Collaborative Innovation Center for Prevention and Treatment of Cardiovascular Disease of Sichuan Province, Drug Discovery Reseach Center, Southwest Medical University, Luzhou, Sichuan, China; Department of Endocrinology, Nephropathy Clinical Medical Research Center of Sichuan Province, Affiliated Hospital of Southwest Medical University, Luzhou, Sichuan, China; Laboratory for Cardiovascular Pharmacology of department of Pharmacology, the School of Pharmacy, Southwest Medical University, Luzhou, Sichuan, China.
Collaborative Innovation Center for Prevention and Treatment of Cardiovascular Disease of Sichuan Province, Drug Discovery Reseach Center, Southwest Medical University, Luzhou, Sichuan, China; Laboratory for Cardiovascular Pharmacology of department of Pharmacology, the School of Pharmacy, Southwest Medical University, Luzhou, Sichuan, China.

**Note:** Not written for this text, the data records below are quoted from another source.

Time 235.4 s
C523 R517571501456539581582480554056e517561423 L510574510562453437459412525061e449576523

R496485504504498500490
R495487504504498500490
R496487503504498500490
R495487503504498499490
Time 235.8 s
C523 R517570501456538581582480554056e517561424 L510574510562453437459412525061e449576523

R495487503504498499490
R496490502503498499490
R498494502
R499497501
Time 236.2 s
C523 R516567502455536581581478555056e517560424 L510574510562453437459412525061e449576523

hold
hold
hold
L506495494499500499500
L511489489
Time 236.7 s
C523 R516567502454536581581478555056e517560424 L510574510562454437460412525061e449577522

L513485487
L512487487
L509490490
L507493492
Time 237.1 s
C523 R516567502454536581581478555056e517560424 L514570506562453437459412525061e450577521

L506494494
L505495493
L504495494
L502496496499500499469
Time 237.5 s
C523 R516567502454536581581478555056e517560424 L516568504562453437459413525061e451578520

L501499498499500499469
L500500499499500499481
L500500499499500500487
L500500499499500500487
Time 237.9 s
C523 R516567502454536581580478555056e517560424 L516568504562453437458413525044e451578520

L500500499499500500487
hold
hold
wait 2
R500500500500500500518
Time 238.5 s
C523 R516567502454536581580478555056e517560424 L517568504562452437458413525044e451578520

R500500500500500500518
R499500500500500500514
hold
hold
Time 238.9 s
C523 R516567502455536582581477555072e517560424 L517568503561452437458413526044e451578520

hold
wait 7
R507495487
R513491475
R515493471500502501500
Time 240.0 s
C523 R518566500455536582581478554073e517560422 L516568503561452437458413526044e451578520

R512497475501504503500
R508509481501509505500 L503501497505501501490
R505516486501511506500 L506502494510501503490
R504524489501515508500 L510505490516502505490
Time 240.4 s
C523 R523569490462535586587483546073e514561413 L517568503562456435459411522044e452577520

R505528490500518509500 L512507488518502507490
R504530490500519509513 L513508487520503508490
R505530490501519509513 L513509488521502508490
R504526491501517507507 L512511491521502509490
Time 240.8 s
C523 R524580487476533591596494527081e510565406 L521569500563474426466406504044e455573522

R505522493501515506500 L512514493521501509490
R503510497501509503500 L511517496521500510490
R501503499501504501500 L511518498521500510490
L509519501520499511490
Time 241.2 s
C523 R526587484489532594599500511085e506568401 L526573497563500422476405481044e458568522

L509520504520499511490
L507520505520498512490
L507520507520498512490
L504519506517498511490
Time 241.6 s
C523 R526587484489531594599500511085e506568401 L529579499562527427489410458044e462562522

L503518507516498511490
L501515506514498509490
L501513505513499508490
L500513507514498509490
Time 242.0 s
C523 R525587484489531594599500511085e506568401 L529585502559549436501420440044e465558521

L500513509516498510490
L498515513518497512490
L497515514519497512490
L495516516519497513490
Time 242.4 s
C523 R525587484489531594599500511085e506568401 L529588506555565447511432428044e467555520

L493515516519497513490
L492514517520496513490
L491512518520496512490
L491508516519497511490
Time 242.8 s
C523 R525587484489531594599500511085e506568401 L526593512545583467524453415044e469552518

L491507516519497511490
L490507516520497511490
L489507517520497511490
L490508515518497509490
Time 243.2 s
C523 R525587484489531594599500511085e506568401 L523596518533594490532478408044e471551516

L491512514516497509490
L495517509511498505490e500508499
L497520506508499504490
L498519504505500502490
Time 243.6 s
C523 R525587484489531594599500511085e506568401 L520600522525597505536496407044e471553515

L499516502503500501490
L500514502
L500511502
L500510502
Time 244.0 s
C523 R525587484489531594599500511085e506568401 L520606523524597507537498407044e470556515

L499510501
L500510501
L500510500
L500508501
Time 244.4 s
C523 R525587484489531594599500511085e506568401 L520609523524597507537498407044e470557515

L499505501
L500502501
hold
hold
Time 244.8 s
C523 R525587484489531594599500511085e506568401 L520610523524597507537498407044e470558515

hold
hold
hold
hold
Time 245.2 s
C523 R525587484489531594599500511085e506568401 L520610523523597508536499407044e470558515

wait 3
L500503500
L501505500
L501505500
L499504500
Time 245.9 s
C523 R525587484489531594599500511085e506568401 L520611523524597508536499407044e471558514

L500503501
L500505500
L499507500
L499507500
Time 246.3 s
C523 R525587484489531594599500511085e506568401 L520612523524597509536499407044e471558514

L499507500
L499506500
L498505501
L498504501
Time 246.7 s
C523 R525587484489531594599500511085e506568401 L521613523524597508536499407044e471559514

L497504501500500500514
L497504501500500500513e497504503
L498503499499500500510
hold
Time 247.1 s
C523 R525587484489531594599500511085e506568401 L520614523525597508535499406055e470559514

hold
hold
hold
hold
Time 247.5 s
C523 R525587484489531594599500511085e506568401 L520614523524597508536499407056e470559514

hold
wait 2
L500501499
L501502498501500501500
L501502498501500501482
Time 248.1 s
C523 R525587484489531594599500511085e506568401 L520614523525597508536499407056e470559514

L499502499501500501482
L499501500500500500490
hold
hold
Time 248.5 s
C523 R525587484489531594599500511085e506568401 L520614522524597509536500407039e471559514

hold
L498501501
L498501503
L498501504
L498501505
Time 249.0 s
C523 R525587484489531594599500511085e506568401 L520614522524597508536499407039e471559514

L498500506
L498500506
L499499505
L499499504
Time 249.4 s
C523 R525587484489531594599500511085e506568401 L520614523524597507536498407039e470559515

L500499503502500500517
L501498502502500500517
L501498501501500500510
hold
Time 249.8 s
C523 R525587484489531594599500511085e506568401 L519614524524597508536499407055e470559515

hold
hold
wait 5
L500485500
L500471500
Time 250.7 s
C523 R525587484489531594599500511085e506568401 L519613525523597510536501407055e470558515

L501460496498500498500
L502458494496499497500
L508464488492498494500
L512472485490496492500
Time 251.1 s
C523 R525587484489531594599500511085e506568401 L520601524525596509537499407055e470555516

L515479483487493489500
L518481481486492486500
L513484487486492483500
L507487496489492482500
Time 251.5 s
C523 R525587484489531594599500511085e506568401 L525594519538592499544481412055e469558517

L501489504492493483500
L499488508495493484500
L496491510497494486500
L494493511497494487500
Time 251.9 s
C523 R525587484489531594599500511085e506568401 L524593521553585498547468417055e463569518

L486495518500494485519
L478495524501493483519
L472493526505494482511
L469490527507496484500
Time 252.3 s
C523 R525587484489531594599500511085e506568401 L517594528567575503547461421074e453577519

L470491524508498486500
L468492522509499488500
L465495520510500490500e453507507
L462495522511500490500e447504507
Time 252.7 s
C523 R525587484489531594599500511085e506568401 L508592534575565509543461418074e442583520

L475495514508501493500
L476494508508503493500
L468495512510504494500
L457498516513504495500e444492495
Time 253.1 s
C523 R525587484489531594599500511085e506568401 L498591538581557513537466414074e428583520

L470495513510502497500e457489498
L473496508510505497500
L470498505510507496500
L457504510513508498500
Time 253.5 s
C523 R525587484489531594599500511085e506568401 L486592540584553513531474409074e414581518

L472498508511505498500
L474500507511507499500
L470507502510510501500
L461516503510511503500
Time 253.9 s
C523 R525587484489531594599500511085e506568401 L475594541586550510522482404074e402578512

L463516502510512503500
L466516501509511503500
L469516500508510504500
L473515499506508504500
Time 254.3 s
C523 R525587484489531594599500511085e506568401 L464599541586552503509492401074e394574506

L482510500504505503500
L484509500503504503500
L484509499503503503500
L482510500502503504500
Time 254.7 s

Life Sci. 2019 Dec 15;239:117092. doi: 10.1016/j.lfs.2019.117092. Epub 2019 Nov 21.
Type 2 diabetes mellitus (DM2) is associated with coronary heart disease (CHD) and is characterized by high levels of plasminogen activator inhibitor (PAI)-1. Circulating microRNAs have been reported as potential diagnostic biomarkers for DM2 and CHD. However, the underlying mechanisms have largely remained unclear.
The changes of circulating miR-30c, PAI-1 and vitronetin (VN) in plasma from CHD, noncomplicated (NC) + DM2, CHD + DM2 subjects and control individuals were assessed by quantitative reverse transcription PCR (qRT-PCR) and ELISA assays, respectively. The effects of miR-30c on VN expression by targeting PAI-1 were assessed in vitro SMC and in ex vivo plasma, using bioinformatic analysis, miRNA transfection, luciferase assays, qRT-PCR and western blot, respectively.
We found that decreased circulating miR-30c was negatively correlated with the severity of coronary lesions and the resulting elevated PAI-1 and VN levels. Circulating miR-30c significantly distinguished between patients with CHD + DM2, NC + DM2, CHD and control subjects, and that were significantly associated with certain risk factors for progression from a normal individual to one with CHD + DM2. Furthermore, we also showed that miR-30c plays a previously unrecognized role in regulating the expression of VN levels via regulating PAI-1 levels in vitro SMC and in ex vivo plasma.
These findings provide a novel regulatory mechanism of miR-30c in regulating PAI-1/VN interactions and that may serve as a diagnostic biomarker of DM2 that is complicated with CHD.
2 型糖尿病(DM2)与冠心病(CHD)相关,其特征在于纤溶酶原激活物抑制剂(PAI-1)水平升高。循环 microRNA 已被报道为 DM2 和 CHD 的潜在诊断生物标志物。然而,其潜在机制在很大程度上仍不清楚。
通过定量逆转录 PCR(qRT-PCR)和 ELISA 测定分别评估 CHD、非合并(NC)+DM2、CHD+DM2 患者和对照个体血浆中循环 miR-30c、PAI-1 和 vitronectin(VN)的变化。通过生物信息学分析、miRNA 转染、荧光素酶测定、qRT-PCR 和 Western blot,分别评估 miR-30c 通过靶向 PAI-1 对 VN 表达的影响。
我们发现,循环 miR-30c 的减少与冠状动脉病变的严重程度呈负相关,导致 PAI-1 和 VN 水平升高。循环 miR-30c 可显著区分 CHD+DM2、NC+DM2、CHD 和对照患者,且与从正常个体发展为 CHD+DM2 个体的某些危险因素显著相关。此外,我们还表明,miR-30c 通过调节体外 SMC 和离体血浆中的 PAI-1 水平,在调节 VN 水平方面发挥了以前未被认识的作用。
这些发现提供了 miR-30c 通过调节 PAI-1/VN 相互作用的新的调节机制,可能作为伴有 CHD 的 DM2 的诊断生物标志物。